Антропологический фундамент классической политической экономии составляли два общих положения, сформулированных в «Богатстве народов» А. Смита: 1) склонность к обмену — отличительный признак, свойственный только человеку и выделяющий его из всего остального животного мира; 2) эта склонность универсальна и присуща всем людям, как бы сильно ни отличались они друг от друга по внешним характеристикам. Таким образом, в смитианской традиции человек — это животное, наделенное способностью к обмену. При этом Смит вполне допускал, что эта способность является не базовой характеристикой человеческого рода, а всего лишь следствием дара речи (поскольку как иначе — без использования языка — можно было бы договариваться об условиях сделки?). Вот ключевой пассаж, где участие в обмене квалифицируется как уникальное свойство человека, отличающее его от всех других живых существ: «Эта склонность обща всем людям и, с другой стороны, не наблюдается ни у какого другого вида животных, которым, по-видимому, данный вид соглашений, как и все другие, совершенно неизвестен. Никому никогда не приходилось видеть, чтобы собака сознательно менялась костью с другой собакой. Никому никогда не приходилось видеть, чтобы какое-либо животное жестами или криком показывало другому: это — мое, то — твое, я отдам тебе одно в обмен на другое. …Почти у всех других видов животных каждая особь, достигнув зрелости, становится совершенно независимой и в своем естественном состоянии не нуждается в помощи других живых существ; между тем человек постоянно нуждается в помощи своих ближних… Он скорее достигнет своей цели, если… сумеет показать им, что в их собственных интересах сделать для него то, что он требует от них.
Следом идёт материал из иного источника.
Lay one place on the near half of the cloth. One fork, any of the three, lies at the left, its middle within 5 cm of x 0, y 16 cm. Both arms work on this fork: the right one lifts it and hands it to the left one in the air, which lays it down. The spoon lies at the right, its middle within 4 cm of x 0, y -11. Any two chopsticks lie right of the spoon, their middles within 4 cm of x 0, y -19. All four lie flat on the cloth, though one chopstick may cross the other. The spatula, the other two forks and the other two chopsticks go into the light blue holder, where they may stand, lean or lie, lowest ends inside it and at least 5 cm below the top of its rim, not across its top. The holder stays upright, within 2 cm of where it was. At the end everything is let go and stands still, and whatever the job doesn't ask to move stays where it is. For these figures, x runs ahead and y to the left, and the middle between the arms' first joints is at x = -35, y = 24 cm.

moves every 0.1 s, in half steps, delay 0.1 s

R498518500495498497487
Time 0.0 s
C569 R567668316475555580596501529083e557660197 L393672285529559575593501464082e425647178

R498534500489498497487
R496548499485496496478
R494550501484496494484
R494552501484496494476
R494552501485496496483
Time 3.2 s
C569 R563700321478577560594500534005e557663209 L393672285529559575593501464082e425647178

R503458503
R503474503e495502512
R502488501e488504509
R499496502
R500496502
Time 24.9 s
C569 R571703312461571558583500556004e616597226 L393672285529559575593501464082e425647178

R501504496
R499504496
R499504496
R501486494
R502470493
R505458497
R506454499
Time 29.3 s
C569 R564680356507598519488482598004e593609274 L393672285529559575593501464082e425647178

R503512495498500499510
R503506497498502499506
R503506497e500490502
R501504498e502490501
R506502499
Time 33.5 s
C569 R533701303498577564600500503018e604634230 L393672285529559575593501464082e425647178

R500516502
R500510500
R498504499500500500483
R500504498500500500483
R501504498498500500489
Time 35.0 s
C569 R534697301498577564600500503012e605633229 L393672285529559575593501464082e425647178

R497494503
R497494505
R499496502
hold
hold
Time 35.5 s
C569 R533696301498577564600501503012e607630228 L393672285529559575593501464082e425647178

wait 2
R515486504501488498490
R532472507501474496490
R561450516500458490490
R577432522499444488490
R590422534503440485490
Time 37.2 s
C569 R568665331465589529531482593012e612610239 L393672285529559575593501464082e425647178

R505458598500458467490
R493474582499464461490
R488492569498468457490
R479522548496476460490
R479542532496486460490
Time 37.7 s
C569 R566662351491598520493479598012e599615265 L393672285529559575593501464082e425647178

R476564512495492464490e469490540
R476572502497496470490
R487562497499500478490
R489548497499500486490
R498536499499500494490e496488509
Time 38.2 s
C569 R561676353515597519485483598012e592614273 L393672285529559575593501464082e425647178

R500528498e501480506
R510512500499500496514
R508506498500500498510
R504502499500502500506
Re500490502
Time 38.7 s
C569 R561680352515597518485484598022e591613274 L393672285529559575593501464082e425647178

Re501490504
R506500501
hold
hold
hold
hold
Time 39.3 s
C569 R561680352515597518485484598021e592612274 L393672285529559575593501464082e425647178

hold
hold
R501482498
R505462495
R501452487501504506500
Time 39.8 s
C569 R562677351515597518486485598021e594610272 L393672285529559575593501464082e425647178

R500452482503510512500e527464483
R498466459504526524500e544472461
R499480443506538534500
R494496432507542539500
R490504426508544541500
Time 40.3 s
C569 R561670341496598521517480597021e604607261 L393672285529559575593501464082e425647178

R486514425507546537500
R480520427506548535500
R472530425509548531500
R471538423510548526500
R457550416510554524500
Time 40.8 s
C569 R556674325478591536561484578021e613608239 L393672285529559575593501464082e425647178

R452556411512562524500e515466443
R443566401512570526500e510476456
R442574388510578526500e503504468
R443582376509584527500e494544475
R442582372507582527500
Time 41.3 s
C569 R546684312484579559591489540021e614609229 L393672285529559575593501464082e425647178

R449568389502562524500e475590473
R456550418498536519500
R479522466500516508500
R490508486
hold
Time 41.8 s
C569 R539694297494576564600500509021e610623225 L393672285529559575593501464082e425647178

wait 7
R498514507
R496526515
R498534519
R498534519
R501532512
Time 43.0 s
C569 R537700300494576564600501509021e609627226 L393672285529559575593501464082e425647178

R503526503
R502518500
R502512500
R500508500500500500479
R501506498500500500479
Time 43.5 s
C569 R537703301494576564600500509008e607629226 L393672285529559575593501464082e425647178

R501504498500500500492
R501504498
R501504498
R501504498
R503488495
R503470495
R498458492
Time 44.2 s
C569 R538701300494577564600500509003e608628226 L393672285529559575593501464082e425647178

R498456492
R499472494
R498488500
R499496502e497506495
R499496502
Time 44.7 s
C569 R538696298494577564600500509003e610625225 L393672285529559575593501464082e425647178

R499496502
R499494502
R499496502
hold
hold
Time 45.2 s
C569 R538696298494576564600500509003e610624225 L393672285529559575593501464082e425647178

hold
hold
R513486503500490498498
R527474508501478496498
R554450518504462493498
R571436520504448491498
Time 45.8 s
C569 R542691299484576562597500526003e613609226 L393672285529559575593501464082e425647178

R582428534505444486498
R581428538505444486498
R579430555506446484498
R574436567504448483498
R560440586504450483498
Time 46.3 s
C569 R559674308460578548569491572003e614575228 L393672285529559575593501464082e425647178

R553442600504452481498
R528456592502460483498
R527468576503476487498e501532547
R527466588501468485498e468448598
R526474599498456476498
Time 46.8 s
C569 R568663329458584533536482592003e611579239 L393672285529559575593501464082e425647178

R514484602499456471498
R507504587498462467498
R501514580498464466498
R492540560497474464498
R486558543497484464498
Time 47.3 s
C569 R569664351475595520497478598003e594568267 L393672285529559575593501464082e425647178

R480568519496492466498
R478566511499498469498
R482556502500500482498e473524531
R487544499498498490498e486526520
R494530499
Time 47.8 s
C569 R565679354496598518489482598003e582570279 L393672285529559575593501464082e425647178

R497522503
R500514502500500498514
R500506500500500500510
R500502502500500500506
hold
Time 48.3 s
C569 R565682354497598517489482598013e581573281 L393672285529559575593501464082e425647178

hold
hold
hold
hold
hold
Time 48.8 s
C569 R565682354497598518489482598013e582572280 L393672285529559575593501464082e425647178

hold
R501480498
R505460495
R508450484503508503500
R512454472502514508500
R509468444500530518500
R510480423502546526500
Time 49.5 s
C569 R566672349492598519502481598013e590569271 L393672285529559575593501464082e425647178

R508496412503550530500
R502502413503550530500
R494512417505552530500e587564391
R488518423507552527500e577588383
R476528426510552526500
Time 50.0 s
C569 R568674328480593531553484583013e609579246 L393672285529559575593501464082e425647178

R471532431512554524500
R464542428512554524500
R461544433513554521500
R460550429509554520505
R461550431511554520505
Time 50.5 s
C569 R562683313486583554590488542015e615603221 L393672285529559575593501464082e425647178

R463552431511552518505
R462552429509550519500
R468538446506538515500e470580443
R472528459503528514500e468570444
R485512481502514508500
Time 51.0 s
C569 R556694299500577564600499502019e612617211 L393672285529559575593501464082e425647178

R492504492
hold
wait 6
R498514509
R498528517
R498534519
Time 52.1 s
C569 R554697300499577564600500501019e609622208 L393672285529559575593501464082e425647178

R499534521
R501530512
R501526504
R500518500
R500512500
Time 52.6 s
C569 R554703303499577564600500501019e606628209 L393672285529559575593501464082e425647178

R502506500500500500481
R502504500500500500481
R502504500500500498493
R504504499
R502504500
Всякий, предлагающий другому сделку какого-либо рода, предлагает сделать именно это. Дай мне то, что мне нужно, и ты получишь то, что тебе нужно, — таков смысл всякого подобного предложения» [Смит, 2007, кн. 1, гл. 2].
7
Стоит пояснить, что в британских университетах того времени ректорство было почетным званием, а не административной должностью.